Code 5120-2-03.1 dictates how his life in prison will be conducted, i.e. determining an

out-date and eligibility for particular programs, it is unhelpful to determine which

sentence is to be served first.

{¶12} While we summarily disagree with Kish’s reasoning why postrelease control

cannot be imposed on either case, we agree with Kish that no revised or administrative

code dictates how multiple case sentences are to be served. Rather, it is the court’s

sentencing journal entry dictates how a sentence is to be served. See, e.g., State v.

Holdcroft,

137 Ohio St.3d 526

,

2013-Ohio-5014, ¶ 2-3, 10

; State v. Holdcroft,

2012-Ohio-3066

,

973 N.E.2d 334

(3d Dist.), ¶ 4; Cvijetinovic at ¶ 21. Therefore, it is

imperative that a trial court’s sentencing journal entry is unambiguous and clearly sets

forth the sequence in which consecutive sentences are to be served, especially when

sentencing on multiple cases or counts. Merely stating that the cases or counts are to run

consecutive to or with each other is insufficient because it does not indicate which

sentence is to be served first. See generally Cvijetinovic.

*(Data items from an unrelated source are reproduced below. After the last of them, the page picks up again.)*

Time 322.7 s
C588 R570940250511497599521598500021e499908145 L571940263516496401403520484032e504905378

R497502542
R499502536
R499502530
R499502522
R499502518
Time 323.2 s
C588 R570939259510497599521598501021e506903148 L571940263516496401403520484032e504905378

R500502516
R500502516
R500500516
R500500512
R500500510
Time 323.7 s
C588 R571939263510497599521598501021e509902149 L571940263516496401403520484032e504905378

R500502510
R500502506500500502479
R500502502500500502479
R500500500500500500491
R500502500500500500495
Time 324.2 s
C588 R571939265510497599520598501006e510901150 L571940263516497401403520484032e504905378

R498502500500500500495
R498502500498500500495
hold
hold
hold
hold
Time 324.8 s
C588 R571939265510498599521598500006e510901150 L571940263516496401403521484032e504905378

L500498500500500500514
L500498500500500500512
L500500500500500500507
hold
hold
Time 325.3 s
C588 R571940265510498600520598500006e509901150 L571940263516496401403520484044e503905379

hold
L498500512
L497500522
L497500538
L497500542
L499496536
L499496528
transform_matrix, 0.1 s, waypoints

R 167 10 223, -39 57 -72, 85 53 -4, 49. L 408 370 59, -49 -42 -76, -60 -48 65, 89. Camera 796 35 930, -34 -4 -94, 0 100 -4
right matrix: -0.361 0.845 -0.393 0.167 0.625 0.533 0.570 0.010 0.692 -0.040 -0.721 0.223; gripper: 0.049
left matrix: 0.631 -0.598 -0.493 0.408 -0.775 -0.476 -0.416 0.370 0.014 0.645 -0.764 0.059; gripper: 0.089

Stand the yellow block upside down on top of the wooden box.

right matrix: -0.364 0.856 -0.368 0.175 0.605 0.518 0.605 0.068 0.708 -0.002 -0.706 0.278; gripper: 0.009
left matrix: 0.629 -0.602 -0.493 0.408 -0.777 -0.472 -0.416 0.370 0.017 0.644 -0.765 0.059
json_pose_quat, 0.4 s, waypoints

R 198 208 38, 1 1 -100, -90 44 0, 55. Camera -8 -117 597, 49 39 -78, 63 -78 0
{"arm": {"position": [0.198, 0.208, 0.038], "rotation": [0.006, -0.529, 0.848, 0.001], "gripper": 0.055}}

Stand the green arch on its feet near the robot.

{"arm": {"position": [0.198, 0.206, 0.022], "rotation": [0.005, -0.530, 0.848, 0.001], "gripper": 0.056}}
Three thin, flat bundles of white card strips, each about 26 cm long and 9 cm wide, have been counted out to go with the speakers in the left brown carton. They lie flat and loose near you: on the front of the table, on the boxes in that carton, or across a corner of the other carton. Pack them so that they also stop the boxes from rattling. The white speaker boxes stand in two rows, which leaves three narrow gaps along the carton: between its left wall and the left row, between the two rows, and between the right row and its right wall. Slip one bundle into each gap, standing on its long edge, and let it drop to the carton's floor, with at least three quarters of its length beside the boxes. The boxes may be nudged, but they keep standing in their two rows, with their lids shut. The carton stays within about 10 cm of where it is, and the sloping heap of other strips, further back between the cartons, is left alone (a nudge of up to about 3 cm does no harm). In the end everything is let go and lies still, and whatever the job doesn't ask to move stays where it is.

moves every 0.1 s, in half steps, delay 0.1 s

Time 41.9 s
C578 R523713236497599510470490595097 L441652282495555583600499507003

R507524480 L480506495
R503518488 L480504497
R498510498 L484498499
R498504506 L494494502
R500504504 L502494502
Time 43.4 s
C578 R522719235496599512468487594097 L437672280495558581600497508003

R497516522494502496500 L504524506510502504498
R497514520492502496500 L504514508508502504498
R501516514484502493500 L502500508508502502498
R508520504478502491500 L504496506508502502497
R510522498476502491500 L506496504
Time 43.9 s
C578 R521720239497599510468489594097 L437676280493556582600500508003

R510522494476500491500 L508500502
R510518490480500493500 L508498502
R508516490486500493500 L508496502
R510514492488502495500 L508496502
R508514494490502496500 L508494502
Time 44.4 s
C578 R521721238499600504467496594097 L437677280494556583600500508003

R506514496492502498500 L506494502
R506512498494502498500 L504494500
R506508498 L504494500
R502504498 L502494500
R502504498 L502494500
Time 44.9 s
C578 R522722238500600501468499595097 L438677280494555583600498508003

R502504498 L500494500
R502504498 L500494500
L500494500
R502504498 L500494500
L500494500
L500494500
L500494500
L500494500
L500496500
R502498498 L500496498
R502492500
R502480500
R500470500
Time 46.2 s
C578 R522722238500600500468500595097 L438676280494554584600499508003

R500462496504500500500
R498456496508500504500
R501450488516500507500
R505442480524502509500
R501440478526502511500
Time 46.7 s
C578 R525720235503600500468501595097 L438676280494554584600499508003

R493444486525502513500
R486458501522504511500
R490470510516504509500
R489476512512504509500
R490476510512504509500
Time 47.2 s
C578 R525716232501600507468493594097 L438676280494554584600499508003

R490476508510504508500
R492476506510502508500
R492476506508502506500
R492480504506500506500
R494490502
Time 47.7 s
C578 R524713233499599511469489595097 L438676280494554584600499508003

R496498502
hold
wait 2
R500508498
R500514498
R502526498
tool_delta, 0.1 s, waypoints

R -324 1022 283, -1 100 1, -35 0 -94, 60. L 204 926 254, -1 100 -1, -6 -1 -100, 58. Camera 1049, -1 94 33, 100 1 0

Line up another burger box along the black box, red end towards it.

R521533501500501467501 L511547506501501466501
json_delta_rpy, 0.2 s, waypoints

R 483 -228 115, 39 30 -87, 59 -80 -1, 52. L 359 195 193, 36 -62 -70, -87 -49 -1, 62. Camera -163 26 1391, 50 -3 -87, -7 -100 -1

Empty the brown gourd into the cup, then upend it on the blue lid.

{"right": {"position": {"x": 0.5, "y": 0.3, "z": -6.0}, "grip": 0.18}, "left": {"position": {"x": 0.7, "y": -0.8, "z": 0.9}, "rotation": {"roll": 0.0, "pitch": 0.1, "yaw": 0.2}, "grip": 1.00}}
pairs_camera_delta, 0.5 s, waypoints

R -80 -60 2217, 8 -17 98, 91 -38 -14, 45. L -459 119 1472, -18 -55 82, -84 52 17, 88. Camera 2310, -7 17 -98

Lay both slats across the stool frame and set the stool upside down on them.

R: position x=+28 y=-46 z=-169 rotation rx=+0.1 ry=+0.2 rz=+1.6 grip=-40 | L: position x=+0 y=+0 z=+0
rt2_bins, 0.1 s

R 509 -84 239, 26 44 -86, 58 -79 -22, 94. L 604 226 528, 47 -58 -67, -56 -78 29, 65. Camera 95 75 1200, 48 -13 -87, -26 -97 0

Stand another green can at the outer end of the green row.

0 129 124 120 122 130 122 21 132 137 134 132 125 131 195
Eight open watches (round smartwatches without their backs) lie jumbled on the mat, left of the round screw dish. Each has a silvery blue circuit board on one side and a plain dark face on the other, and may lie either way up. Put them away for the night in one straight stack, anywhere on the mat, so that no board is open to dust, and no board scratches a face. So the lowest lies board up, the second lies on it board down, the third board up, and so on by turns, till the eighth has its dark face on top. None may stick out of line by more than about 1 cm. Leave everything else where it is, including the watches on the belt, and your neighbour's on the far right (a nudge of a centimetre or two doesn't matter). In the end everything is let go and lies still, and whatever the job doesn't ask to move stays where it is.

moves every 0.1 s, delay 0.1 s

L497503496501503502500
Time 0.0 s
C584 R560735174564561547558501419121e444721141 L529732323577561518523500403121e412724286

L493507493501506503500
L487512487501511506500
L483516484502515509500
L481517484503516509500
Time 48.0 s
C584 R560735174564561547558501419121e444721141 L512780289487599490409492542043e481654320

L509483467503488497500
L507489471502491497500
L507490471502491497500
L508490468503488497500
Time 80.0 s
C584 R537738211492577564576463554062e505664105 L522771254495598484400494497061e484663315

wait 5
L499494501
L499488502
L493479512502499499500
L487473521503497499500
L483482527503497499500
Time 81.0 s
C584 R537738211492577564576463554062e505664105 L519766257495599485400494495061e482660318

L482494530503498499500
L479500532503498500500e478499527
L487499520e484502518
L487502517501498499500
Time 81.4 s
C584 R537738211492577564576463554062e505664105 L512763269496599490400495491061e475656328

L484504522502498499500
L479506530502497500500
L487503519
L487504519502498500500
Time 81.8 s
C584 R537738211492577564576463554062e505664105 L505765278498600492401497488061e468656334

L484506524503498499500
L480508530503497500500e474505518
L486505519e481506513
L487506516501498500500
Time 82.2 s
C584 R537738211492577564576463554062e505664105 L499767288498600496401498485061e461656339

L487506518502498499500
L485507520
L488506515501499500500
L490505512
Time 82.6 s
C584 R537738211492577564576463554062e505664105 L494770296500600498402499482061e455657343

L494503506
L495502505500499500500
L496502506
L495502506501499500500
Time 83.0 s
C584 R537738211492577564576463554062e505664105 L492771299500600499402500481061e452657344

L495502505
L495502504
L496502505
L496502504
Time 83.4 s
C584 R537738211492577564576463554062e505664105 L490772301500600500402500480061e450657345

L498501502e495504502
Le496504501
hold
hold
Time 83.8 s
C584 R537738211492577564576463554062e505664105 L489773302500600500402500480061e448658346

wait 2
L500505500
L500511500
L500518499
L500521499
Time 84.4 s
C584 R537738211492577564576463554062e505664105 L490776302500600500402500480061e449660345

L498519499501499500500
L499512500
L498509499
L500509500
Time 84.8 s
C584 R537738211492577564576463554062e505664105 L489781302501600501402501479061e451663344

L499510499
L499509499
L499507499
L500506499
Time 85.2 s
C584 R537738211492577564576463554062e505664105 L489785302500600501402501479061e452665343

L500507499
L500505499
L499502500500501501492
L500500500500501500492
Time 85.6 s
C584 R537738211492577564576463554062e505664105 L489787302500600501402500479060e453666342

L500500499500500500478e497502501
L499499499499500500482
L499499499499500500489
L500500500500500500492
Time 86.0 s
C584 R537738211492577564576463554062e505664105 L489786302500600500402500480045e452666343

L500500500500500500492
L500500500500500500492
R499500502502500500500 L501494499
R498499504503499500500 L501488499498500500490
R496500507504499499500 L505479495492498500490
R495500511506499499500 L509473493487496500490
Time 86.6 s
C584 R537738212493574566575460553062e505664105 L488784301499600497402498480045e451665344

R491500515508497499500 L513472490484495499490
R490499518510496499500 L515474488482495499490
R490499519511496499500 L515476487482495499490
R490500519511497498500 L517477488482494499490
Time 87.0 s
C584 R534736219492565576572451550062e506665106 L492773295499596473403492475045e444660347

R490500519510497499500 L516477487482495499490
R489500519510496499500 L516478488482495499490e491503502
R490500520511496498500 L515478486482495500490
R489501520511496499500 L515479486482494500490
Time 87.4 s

{¶13} In this case, the parties requested that this matter be remanded to the trial

court to reconsider the imposition of postrelease control. Accordingly, considering that

the state conceded at oral argument that the trial court may have received misinformation

about which sentence Kish served first, and in light of our recent decision in Cvijetinovic,

we reverse the imposition of postrelease control and remand the matter back to the trial

court to conduct a hearing to determine the sequence of Kish’s sentences and then impose

postrelease control on his remaining unserved sentence.

{¶14} Judgment reversed, case remanded.

It is ordered that the parties share equally the costs herein taxed.

The court finds there were reasonable grounds for this appeal.

It is ordered that a special mandate issue out of this court directing the common

pleas court to carry this judgment into execution. Case remanded to the trial court for

execution of sentence.

A certified copy of this entry shall constitute the mandate pursuant to Rule 27 of

the Rules of Appellate Procedure. KATHLEEN ANN KEOUGH, JUDGE

FRANK D. CELEBREZZE, JR., P.J., and PATRICIA ANN BLACKMON, J., CONCUR

KEY WORDS: 99895

postrelease control, consecutive sentences, reciprocal Hearing warranted to determine the sequence of a defendant’s consecutive prison sentence on two separate cases. A trial court’s sentencing journal entry dictates how a sentence is to be served. Postrelease control can only be imposed on unserved prison sentences.